Moeder
Moeder

(Naar aanleiding van het gedicht: “Moeder” van Jacqueline van der Waals (1868-1922)
uit haar bundel: Laatste verzen (1922)
“Het laat me maar niet los! Ik blijf er maar over piekeren!!” Enkele weken geleden was ik op bezoek bij een oudere heer. Hij ontving mij in zijn appartement. Het zag er gezellig uit. Op het dressoir stonden een heleboel foto’s van kinderen en kleinkinderen. Een echte familieman, zo te zien. Hij wilde met mij praten over “dingen die er toe doen in het leven”, zoals hij het zelf zei. Van een goede vriendin had hij gehoord, dat ik wel vaker zulke gesprekken met ouderen voerde, vandaar..
We praatten wat hen en weer om elkaar een beetje te leren kennen. De foto’s op het dressoir waren daarbij een aardig aanknopingspunt. Het deed hem zichtbaar goed om over zijn gezin te vertellen. Na een poosje vroeg ik hem of hij aan mij wilde vertellen wat nu eigenlijk voor hem de aanleiding was geweest om met mij te willen praten.
In een krant had hij een artikel gelezen over een dichteres aan het begin van de vorige eeuw. Zij had vlak voor haar eigen overlijden een gedicht geschreven met gedachten aan haar eigen moeder. Zij had haar moeder al als jong meisje verloren en haar afwezigheid als een groot gemis gevoeld. Zij was heel gelovig en haar leven lang had zij uitgezien naar het weerzien met haar moeder in het leven na de dood. En nu, vlak voor haar eigen dood, probeerde zij zich voor te stellen hoe dat weerzien zou zijn. Hij had het gedicht opgezocht en gelezen en vooral de laatste strofe had hem getroffen:

Wat zult u tot mij zeggen,
Bij het ver gegons van de engelenschaar,
Als u uw jonge hand zult leggen,
Op dit oude, grijze haar?

Ik vroeg hem, waarom hij zo geschokt was, door deze regels. Hij antwoordde dat hij er nooit zo over had nagedacht. Voor hem was de vereniging na de dood met zijn ouders, zijn vrouw en andere dierbare overledenen altijd een vanzelfsprekendheid geweest. Het gedicht had hem tot denken aangezet, maar hij kwam er niet uit. Het verlangen was er nog wel, het maakte hem nu wat droevig. En hij kon zich er niet overheen zetten.

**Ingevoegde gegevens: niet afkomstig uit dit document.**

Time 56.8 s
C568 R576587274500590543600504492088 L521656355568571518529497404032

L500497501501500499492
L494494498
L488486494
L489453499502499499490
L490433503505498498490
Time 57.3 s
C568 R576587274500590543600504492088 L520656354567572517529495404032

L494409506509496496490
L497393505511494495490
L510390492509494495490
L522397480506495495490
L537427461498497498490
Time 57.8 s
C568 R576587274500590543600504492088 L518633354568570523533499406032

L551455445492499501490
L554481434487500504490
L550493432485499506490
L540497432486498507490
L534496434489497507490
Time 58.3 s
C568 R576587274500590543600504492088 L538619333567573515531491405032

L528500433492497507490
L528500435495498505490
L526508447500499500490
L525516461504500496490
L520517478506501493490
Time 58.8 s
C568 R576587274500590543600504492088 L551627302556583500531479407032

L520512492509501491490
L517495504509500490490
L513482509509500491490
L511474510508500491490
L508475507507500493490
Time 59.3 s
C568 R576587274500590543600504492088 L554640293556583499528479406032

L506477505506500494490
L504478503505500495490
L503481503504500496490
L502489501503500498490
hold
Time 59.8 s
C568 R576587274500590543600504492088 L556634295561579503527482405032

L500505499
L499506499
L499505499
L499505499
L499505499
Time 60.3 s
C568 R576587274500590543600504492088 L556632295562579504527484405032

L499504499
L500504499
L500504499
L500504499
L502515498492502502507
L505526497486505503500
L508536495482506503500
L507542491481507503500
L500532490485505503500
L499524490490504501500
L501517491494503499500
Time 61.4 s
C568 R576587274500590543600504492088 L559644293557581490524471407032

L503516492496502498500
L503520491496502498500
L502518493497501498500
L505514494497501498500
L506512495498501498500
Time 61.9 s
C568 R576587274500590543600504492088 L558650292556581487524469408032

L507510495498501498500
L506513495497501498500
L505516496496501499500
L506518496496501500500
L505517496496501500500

Hij vertelde over de laatste levensjaren van zijn eigen ouders. Over hun afnemende gezondheid, de laatste jaren geplaagd door dementie. Over de kansen die hij – in zijn eigen ogen – had laten liggen om hen te bevragen over ‘vroeger’, over de keuzes die zij hadden gemaakt, over de kansen, die zij hadden laten liggen, over hoe hij zelf als kind was geweest, over van alles en nog wat. Maar ook over het sterfbed van zijn vrouw en de fijne gesprekken die hij met haar wel had kunnen hebben en het gemis aan haar.

Opeens klaarde zijn droevige gezicht op en, met een twinkeling in zijn ogen, zei hij: “Ik ben blij, dat ik nu met iemand kan praten over de dingen die mij bezig houden. Wat fijn, dat u even tijd voor mij wilde vrij maken.” Het gaf mijzelf ook een goed gevoel dat ik voor hem een luisterend oor had kunnen zijn.